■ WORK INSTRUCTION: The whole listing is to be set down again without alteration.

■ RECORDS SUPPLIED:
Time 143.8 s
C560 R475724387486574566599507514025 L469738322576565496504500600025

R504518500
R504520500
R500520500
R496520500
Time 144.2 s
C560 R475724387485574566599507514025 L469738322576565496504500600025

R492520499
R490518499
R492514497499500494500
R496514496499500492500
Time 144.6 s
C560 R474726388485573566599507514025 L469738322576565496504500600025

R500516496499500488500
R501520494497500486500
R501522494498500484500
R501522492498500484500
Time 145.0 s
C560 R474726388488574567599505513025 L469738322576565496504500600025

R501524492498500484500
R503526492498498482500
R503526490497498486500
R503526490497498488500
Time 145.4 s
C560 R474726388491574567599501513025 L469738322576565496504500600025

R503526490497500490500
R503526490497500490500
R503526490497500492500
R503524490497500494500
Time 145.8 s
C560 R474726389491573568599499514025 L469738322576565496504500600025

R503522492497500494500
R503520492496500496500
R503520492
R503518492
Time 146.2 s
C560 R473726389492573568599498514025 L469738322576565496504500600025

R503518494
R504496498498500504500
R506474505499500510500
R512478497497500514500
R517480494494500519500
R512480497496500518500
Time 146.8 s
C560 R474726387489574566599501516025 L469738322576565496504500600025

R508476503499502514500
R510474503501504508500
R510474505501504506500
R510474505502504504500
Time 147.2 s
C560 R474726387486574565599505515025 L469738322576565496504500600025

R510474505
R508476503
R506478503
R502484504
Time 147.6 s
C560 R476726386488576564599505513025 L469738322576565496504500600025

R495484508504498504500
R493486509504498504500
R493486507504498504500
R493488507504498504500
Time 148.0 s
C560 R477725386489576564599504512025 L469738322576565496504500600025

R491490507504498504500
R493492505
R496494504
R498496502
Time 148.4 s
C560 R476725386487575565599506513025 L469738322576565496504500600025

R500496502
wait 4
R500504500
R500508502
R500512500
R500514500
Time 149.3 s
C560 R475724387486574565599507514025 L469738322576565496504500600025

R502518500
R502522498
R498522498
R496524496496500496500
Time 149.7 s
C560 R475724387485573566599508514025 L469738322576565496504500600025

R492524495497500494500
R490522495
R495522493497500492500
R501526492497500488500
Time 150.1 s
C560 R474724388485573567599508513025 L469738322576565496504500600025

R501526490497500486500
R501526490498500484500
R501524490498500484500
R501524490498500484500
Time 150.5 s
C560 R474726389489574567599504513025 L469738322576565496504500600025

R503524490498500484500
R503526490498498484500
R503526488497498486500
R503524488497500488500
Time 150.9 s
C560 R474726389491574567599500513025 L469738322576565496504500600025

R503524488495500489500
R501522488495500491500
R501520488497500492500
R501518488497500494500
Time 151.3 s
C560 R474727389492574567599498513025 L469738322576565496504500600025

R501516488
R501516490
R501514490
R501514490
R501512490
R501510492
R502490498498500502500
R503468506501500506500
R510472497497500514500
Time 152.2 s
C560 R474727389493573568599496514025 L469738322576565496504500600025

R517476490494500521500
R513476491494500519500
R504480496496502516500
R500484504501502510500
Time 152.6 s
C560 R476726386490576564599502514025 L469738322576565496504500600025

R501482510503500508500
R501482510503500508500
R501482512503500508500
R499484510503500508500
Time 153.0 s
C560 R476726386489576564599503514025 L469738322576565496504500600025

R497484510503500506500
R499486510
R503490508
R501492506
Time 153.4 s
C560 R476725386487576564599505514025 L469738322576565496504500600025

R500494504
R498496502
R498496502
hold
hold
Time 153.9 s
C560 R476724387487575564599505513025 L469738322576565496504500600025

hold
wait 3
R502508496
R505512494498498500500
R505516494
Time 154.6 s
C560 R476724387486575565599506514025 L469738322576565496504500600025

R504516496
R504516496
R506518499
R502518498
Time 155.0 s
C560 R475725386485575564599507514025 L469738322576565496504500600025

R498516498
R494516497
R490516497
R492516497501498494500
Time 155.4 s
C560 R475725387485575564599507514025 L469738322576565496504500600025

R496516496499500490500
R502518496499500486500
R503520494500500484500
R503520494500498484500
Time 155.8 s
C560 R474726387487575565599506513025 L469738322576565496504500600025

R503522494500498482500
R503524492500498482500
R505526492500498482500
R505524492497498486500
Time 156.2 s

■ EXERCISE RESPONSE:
Time 143.8 s
C560 R475724387486574566599507514025 L469738322576565496504500600025

R504518500
R504520500
R500520500
R496520500
Time 144.2 s
C560 R475724387485574566599507514025 L469738322576565496504500600025

R492520499
R490518499
R492514497499500494500
R496514496499500492500
Time 144.6 s
C560 R474726388485573566599507514025 L469738322576565496504500600025

R500516496499500488500
R501520494497500486500
R501522494498500484500
R501522492498500484500
Time 145.0 s
C560 R474726388488574567599505513025 L469738322576565496504500600025

R501524492498500484500
R503526492498498482500
R503526490497498486500
R503526490497498488500
Time 145.4 s
C560 R474726388491574567599501513025 L469738322576565496504500600025

R503526490497500490500
R503526490497500490500
R503526490497500492500
R503524490497500494500
Time 145.8 s
C560 R474726389491573568599499514025 L469738322576565496504500600025

R503522492497500494500
R503520492496500496500
R503520492
R503518492
Time 146.2 s
C560 R473726389492573568599498514025 L469738322576565496504500600025

R503518494
R504496498498500504500
R506474505499500510500
R512478497497500514500
R517480494494500519500
R512480497496500518500
Time 146.8 s
C560 R474726387489574566599501516025 L469738322576565496504500600025

R508476503499502514500
R510474503501504508500
R510474505501504506500
R510474505502504504500
Time 147.2 s
C560 R474726387486574565599505515025 L469738322576565496504500600025

R510474505
R508476503
R506478503
R502484504
Time 147.6 s
C560 R476726386488576564599505513025 L469738322576565496504500600025

R495484508504498504500
R493486509504498504500
R493486507504498504500
R493488507504498504500
Time 148.0 s
C560 R477725386489576564599504512025 L469738322576565496504500600025

R491490507504498504500
R493492505
R496494504
R498496502
Time 148.4 s
C560 R476725386487575565599506513025 L469738322576565496504500600025

R500496502
wait 4
R500504500
R500508502
R500512500
R500514500
Time 149.3 s
C560 R475724387486574565599507514025 L469738322576565496504500600025

R502518500
R502522498
R498522498
R496524496496500496500
Time 149.7 s
C560 R475724387485573566599508514025 L469738322576565496504500600025

R492524495497500494500
R490522495
R495522493497500492500
R501526492497500488500
Time 150.1 s
C560 R474724388485573567599508513025 L469738322576565496504500600025

R501526490497500486500
R501526490498500484500
R501524490498500484500
R501524490498500484500
Time 150.5 s
C560 R474726389489574567599504513025 L469738322576565496504500600025

R503524490498500484500
R503526490498498484500
R503526488497498486500
R503524488497500488500
Time 150.9 s
C560 R474726389491574567599500513025 L469738322576565496504500600025

R503524488495500489500
R501522488495500491500
R501520488497500492500
R501518488497500494500
Time 151.3 s
C560 R474727389492574567599498513025 L469738322576565496504500600025

R501516488
R501516490
R501514490
R501514490
R501512490
R501510492
R502490498498500502500
R503468506501500506500
R510472497497500514500
Time 152.2 s
C560 R474727389493573568599496514025 L469738322576565496504500600025

R517476490494500521500
R513476491494500519500
R504480496496502516500
R500484504501502510500
Time 152.6 s
C560 R476726386490576564599502514025 L469738322576565496504500600025

R501482510503500508500
R501482510503500508500
R501482512503500508500
R499484510503500508500
Time 153.0 s
C560 R476726386489576564599503514025 L469738322576565496504500600025

R497484510503500506500
R499486510
R503490508
R501492506
Time 153.4 s
C560 R476725386487576564599505514025 L469738322576565496504500600025

R500494504
R498496502
R498496502
hold
hold
Time 153.9 s
C560 R476724387487575564599505513025 L469738322576565496504500600025

hold
wait 3
R502508496
R505512494498498500500
R505516494
Time 154.6 s
C560 R476724387486575565599506514025 L469738322576565496504500600025

R504516496
R504516496
R506518499
R502518498
Time 155.0 s
C560 R475725386485575564599507514025 L469738322576565496504500600025

R498516498
R494516497
R490516497
R492516497501498494500
Time 155.4 s
C560 R475725387485575564599507514025 L469738322576565496504500600025

R496516496499500490500
R502518496499500486500
R503520494500500484500
R503520494500498484500
Time 155.8 s
C560 R474726387487575565599506513025 L469738322576565496504500600025

R503522494500498482500
R503524492500498482500
R505526492500498482500
R505524492497498486500
Time 156.2 s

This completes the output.